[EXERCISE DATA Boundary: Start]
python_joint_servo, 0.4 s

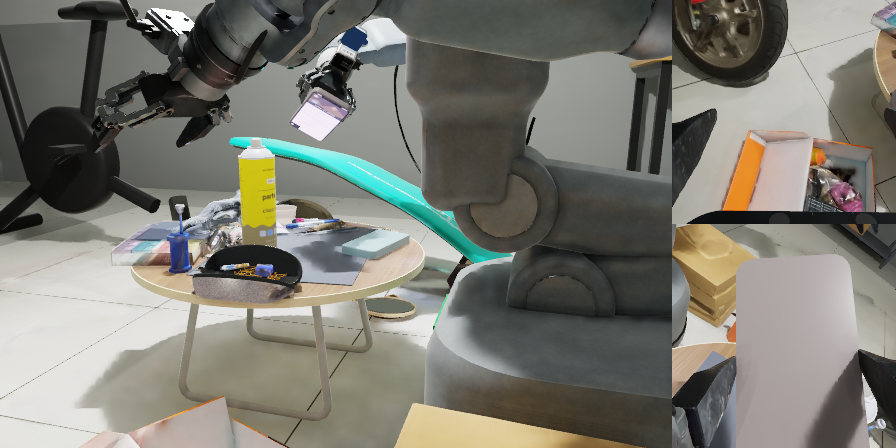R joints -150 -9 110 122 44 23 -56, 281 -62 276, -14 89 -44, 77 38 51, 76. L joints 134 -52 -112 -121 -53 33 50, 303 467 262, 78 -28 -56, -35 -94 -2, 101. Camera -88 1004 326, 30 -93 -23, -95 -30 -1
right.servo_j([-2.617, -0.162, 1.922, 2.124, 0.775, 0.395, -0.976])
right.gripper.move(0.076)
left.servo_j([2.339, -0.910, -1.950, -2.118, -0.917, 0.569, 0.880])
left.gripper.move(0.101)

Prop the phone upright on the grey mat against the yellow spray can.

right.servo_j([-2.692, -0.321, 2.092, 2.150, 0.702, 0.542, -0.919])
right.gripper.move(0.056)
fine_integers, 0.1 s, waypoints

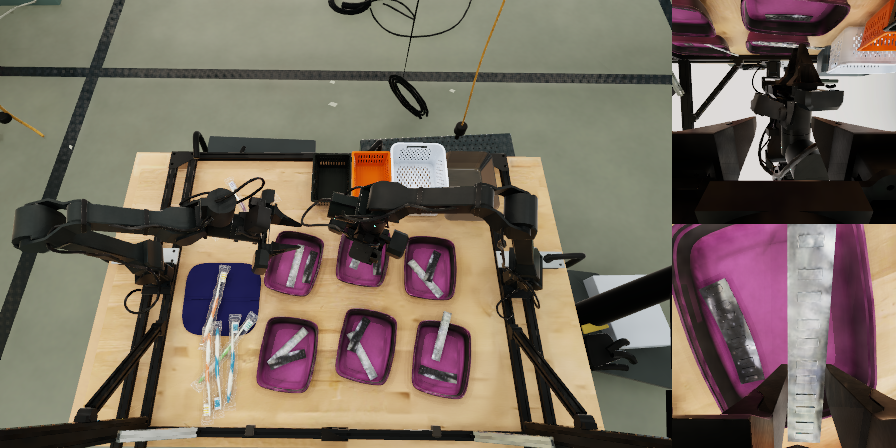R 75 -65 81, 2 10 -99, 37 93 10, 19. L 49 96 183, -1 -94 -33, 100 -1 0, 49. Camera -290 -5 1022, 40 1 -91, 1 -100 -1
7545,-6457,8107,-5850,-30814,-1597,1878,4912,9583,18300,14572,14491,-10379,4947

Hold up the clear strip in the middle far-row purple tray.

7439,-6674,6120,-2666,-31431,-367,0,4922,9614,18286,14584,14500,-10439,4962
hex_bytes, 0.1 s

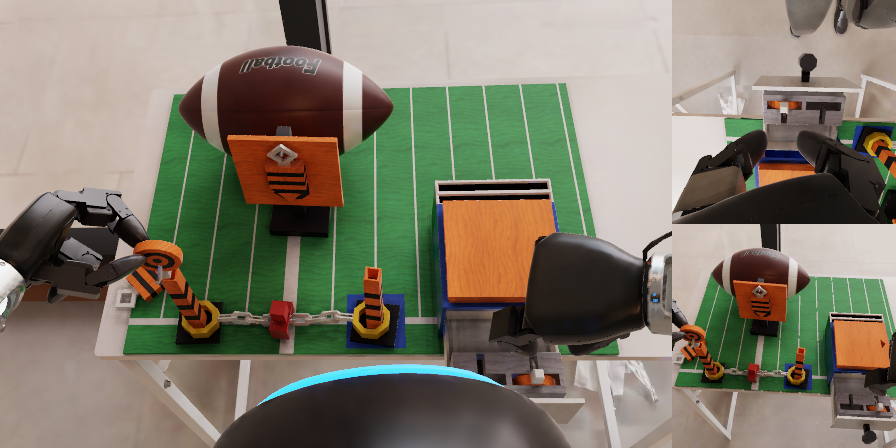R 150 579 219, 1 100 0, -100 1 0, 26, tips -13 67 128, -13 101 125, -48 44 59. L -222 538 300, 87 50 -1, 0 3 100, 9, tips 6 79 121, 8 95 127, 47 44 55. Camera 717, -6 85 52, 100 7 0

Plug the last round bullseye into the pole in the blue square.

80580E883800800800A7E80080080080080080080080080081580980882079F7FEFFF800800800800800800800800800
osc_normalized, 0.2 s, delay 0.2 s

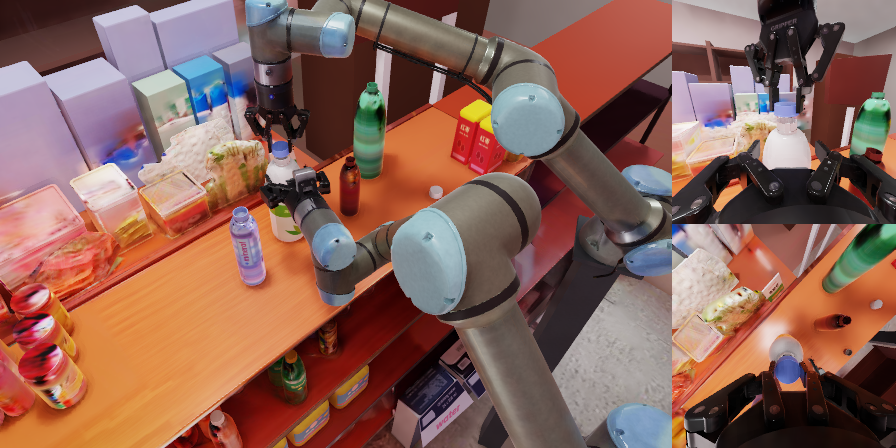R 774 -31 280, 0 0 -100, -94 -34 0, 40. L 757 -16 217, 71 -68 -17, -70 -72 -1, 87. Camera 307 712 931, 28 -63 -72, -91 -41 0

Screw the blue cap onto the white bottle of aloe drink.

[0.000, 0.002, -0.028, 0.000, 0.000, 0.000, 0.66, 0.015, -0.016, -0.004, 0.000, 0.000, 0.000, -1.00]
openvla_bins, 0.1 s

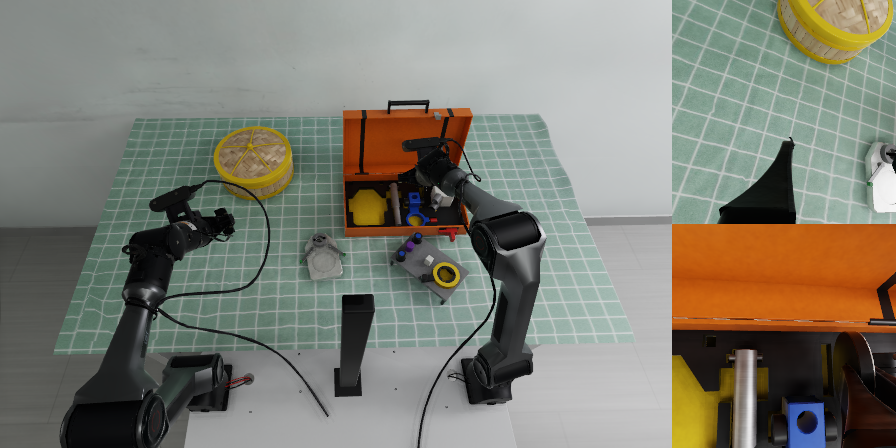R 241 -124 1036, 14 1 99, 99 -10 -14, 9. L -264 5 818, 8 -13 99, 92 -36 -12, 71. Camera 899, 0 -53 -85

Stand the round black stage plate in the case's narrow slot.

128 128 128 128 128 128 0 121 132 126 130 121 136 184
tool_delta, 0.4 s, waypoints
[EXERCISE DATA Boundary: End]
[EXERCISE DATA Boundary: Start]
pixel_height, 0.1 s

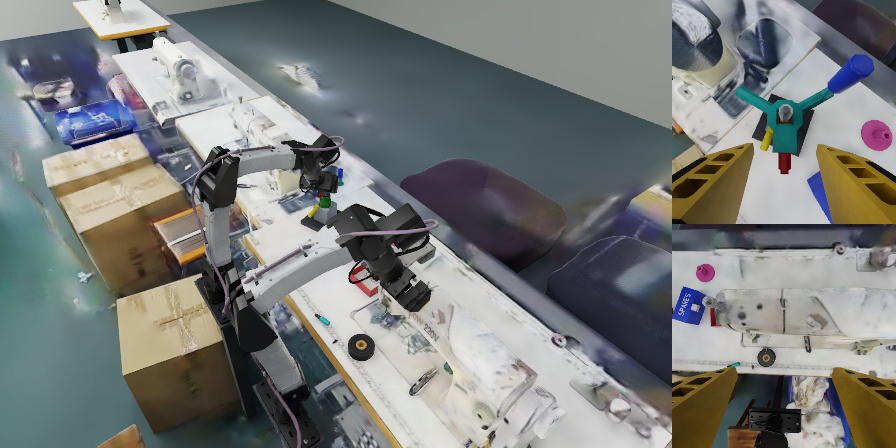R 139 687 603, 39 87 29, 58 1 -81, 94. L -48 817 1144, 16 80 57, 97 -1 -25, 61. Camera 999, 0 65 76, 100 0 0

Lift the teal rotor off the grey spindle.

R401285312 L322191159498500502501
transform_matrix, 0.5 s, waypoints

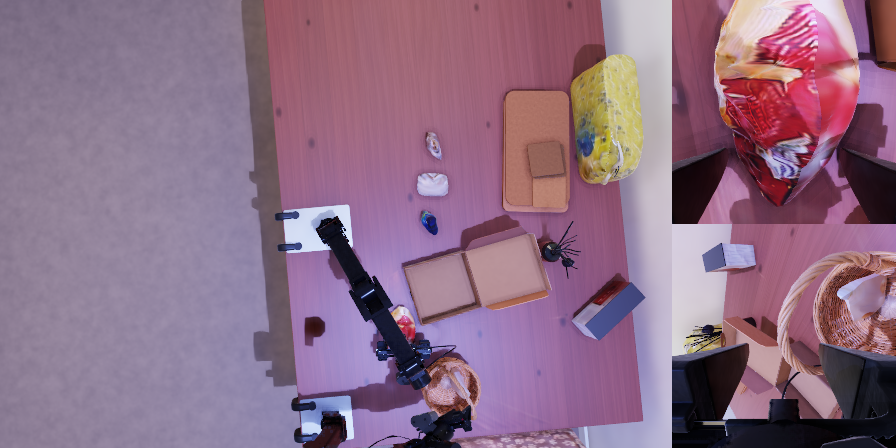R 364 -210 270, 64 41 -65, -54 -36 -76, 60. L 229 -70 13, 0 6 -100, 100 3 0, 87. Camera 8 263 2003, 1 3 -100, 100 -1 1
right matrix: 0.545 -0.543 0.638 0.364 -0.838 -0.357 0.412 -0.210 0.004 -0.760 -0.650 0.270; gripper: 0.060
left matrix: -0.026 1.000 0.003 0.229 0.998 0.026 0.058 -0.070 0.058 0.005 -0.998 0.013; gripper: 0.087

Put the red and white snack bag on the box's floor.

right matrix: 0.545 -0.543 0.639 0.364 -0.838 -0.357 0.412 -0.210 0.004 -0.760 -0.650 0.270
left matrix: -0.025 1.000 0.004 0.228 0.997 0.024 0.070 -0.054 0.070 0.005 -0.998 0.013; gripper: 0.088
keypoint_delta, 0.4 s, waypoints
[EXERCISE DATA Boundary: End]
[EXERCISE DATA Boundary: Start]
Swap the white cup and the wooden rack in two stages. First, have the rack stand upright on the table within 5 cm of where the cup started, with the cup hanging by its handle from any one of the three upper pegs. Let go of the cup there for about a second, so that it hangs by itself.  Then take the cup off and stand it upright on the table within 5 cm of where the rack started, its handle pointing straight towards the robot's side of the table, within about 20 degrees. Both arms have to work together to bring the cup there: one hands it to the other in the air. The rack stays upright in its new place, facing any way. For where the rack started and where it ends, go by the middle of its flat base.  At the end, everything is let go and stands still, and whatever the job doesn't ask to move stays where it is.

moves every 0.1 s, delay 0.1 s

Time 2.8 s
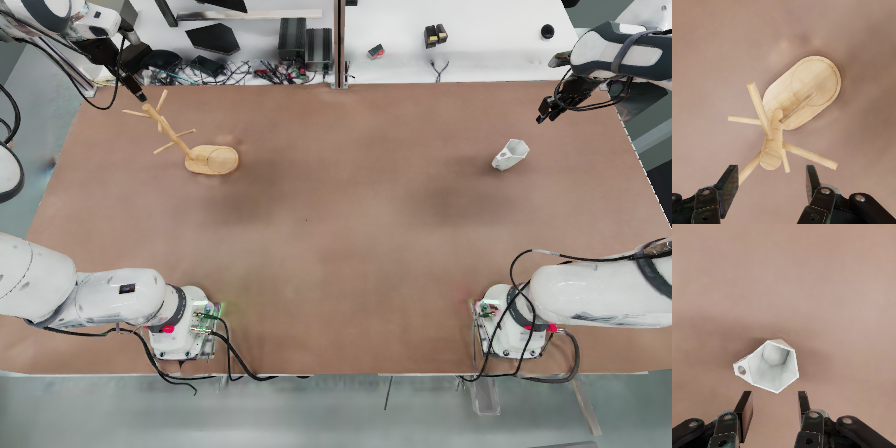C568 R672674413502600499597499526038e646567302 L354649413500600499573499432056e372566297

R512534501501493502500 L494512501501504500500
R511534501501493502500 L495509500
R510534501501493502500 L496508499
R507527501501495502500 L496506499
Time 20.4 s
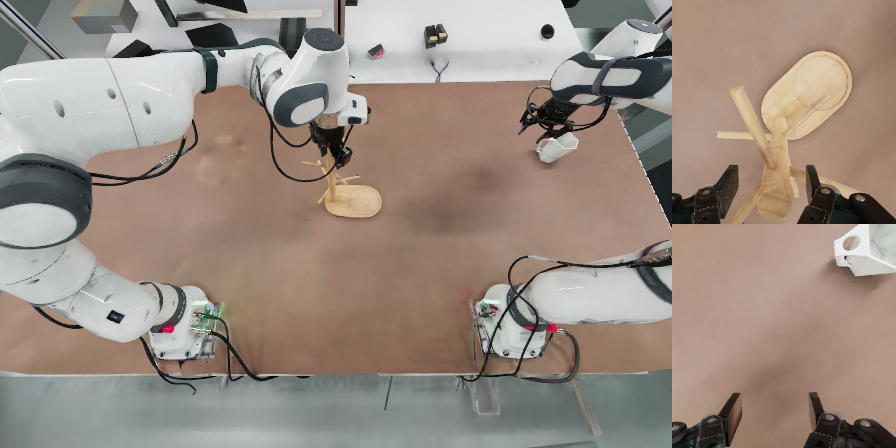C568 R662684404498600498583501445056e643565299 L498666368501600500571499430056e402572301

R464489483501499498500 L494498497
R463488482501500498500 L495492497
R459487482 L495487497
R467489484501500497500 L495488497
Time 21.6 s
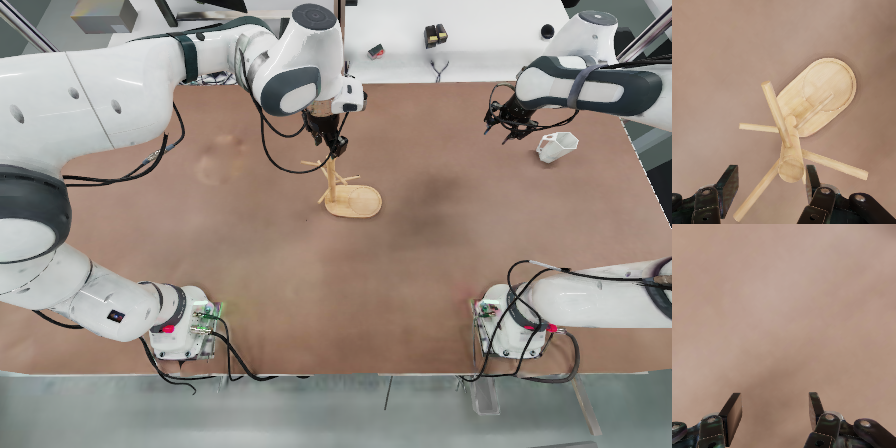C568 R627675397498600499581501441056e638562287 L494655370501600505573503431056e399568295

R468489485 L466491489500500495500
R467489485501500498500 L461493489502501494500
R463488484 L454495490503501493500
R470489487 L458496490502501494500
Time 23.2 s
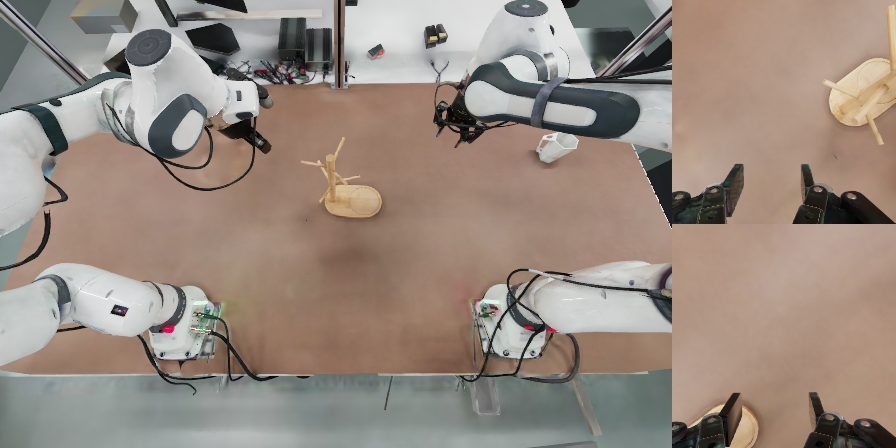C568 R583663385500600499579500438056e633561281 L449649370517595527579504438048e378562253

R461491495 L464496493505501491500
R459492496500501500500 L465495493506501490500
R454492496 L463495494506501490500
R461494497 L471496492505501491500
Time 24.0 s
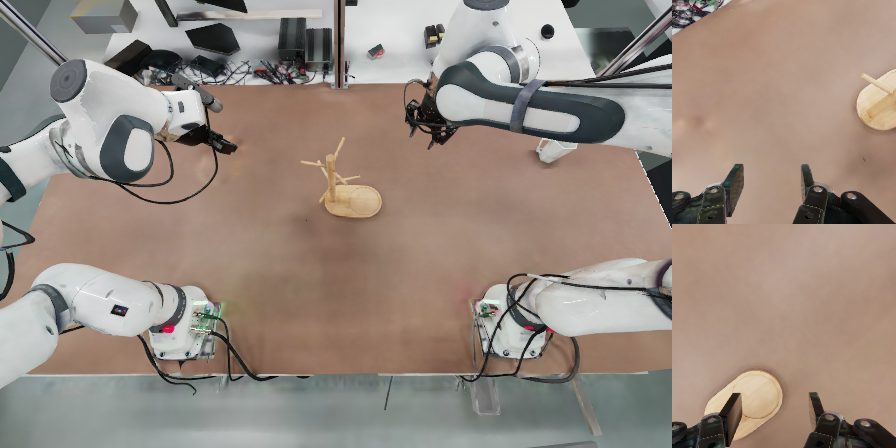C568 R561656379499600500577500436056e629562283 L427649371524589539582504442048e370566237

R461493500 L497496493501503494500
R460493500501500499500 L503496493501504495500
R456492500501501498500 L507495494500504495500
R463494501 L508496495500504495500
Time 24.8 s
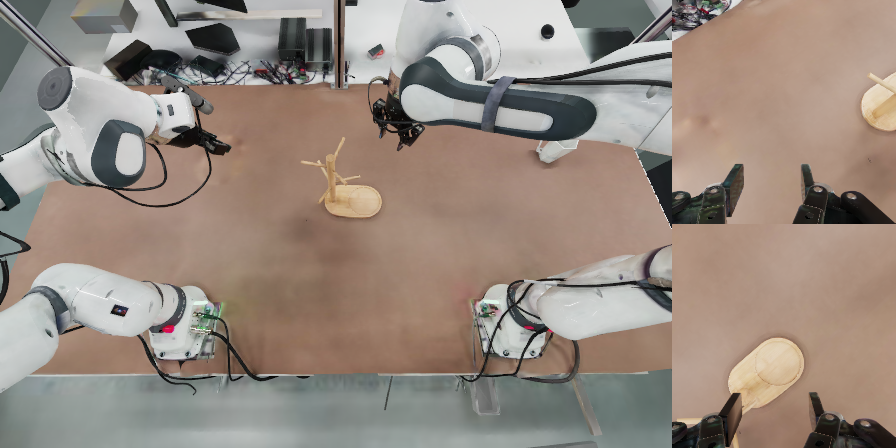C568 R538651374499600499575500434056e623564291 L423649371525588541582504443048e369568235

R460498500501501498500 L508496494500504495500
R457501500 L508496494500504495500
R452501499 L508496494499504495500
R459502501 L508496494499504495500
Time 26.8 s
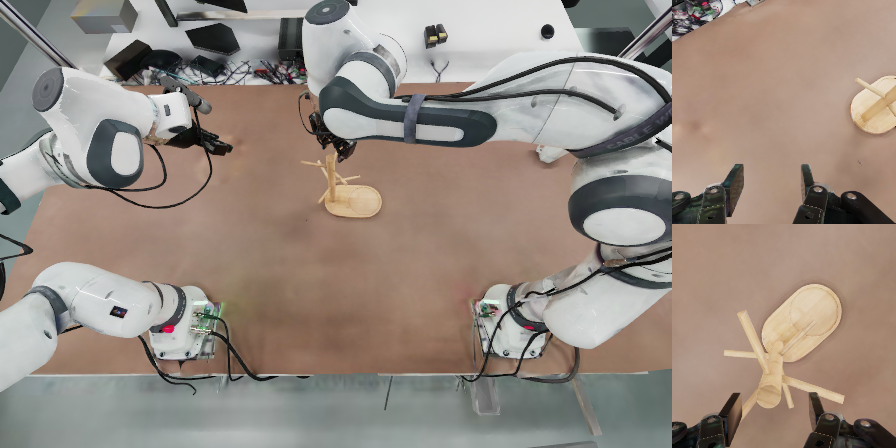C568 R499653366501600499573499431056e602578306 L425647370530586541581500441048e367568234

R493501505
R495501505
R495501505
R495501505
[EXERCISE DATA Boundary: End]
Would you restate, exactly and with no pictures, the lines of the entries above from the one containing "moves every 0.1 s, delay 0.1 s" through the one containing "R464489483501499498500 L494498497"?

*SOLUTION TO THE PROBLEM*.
moves every 0.1 s, delay 0.1 s

Time 2.8 s
C568 R672674413502600499597499526038e646567302 L354649413500600499573499432056e372566297

R512534501501493502500 L494512501501504500500
R511534501501493502500 L495509500
R510534501501493502500 L496508499
R507527501501495502500 L496506499
Time 20.4 s
C568 R662684404498600498583501445056e643565299 L498666368501600500571499430056e402572301

R464489483501499498500 L494498497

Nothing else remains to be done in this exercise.